PPCall Goes Offline With Jambo
According to a piece in MediaPost (reg. req’d), PPCall provider Jambo has announced that it will enable PPCall for LA Weekly:
The first slate of ads will be in the Feb. 9 issue, and will focus on Valentine’s Day services, including florists, spas, limos. The ads will be sold through Jambo’s own ad-selling platform.
So, you may ask, why is this a big deal? (It is.)
It’s PPCall in a newspaper (Village Voice Media owns several weeklies throughout the U.S.). If it works, expect to see the Voice expand the program in its other publications, which puts some pressure on other, traditional newspapers to try this (or it will at least start them thinking about it).

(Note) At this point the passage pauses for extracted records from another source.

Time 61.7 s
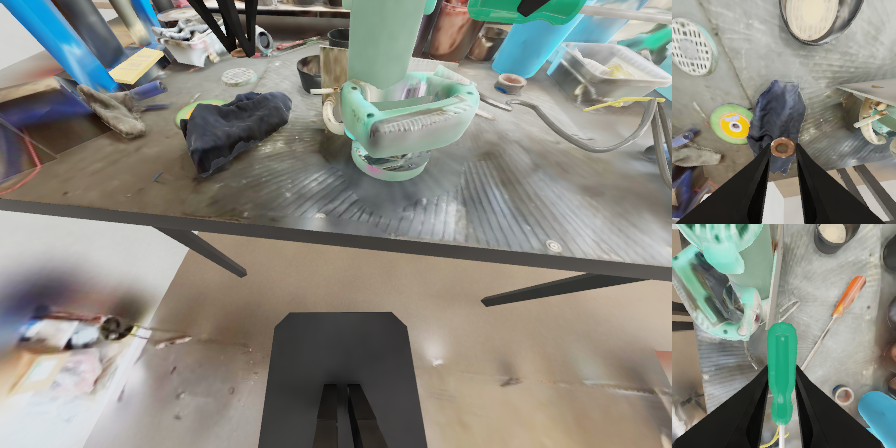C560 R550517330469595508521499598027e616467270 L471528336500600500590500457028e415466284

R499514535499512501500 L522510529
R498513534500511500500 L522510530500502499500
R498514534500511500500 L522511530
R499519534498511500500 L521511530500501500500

We have argued that one of the really exciting things (and scary to traditional publishers) about PPCall is that it’s a performance-based ad medium that can go anywhere in the offline/local world (outdoor, print, TV, etc.).
Verizon has said it will test PPCall in the print Yellow Pages in special "generic" category ads. But I wouldn’t expect other directory publishers to follow suit any time soon. There’s too much potential risk.
This Jambo deal has the potential to really take off and spread in the weekly newspaper world. It’s a differentiator in their battle with other media and the Internet to set their advertising apart. And it might also be a weapon in the broader newspaper battle with free classifieds.
I have been meaning for weeks to write about Jambo and workload has kept me from it.
Expect to now see PPCall start to penetrate the offlline/traditional media world more rapidly. In The Kelsey Group’s upcoming forecast we have performance-based advertising accounting for 10 percent of traditional "directional" ad revenues in 2010 (all of it call driven, obviously). In view of this deal, that might wind up being conservative.